Я использую его для предварительного расчета 31 полутоновых смещений одного или нескольких образцов - по одному для каждой из 31 ноты на клавиатуре. Образцы предназначены для непрерывного цикла, пока ключ удерживается.
#define kBytesPerFrame 2
-(SInt16*) createTransposedBufferFrom:(SInt16*)sourceBuffer sourceFrameCount:(UInt32)sourceFrameCount destFrameCount:(UInt32)destFrameCount {
// half step up: 1.05946;
// half step down: .94387
Float32 frequencyMultiplier = (Float32) sourceFrameCount / (Float32) destFrameCount;
SInt16 *destBuffer = malloc(destFrameCount * kBytesPerFrame);
Float32 idxTarget; // the extrapolated, floating-point index for the target value
UInt16 idxPrevNeighbor, idxNextNeighbor; // the indicies of the two "nearest neighbors" to the target value
Float32 nextNeighborBias; // to what degree we should weight one neighbor over the other (out of 100%)

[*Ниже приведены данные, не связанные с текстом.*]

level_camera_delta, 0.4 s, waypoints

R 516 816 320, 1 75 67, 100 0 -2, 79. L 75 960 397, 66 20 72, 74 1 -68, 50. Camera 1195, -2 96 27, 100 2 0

Float32 prevNeighborBias; // 100% - nextNeighborBias; included for readability - could just divide by next for a performance improvement
// for each desired frame for the destination buffer:
for(int idxDest=0; idxDest<destFrameCount; idxDest++) {
idxTarget = idxDest * frequencyMultiplier;
idxPrevNeighbor = floor(idxTarget);
idxNextNeighbor = ceil(idxTarget);
if(idxNextNeighbor >= sourceFrameCount) {
// loop around - don't overflow!
idxNextNeighbor = 0;
}
// if target index is [4.78], use [4] (prev) with a 22% weighting, and [5] (next) with a 78% weighting
nextNeighborBias = idxTarget - idxPrevNeighbor;
prevNeighborBias = 1.0 - nextNeighborBias;
Float32 interpolatedValue = sourceBuffer[idxPrevNeighbor] * prevNeighborBias
+ sourceBuffer[idxNextNeighbor] * nextNeighborBias;
destBuffer[idxDest] = round(interpolatedValue); // convert to int, store
}
return destBuffer;
}
Ответ 8
Существует фильтр с уменьшением, интерполяцией, смешиванием FIR вместе с алгоритмом Parks-McClellan для генерации ответвлений в следующем проекте.
https://github.com/ham21/radio
Я ничего не знаю в Ruby, который выполнит запрошенные вами аудиофункции.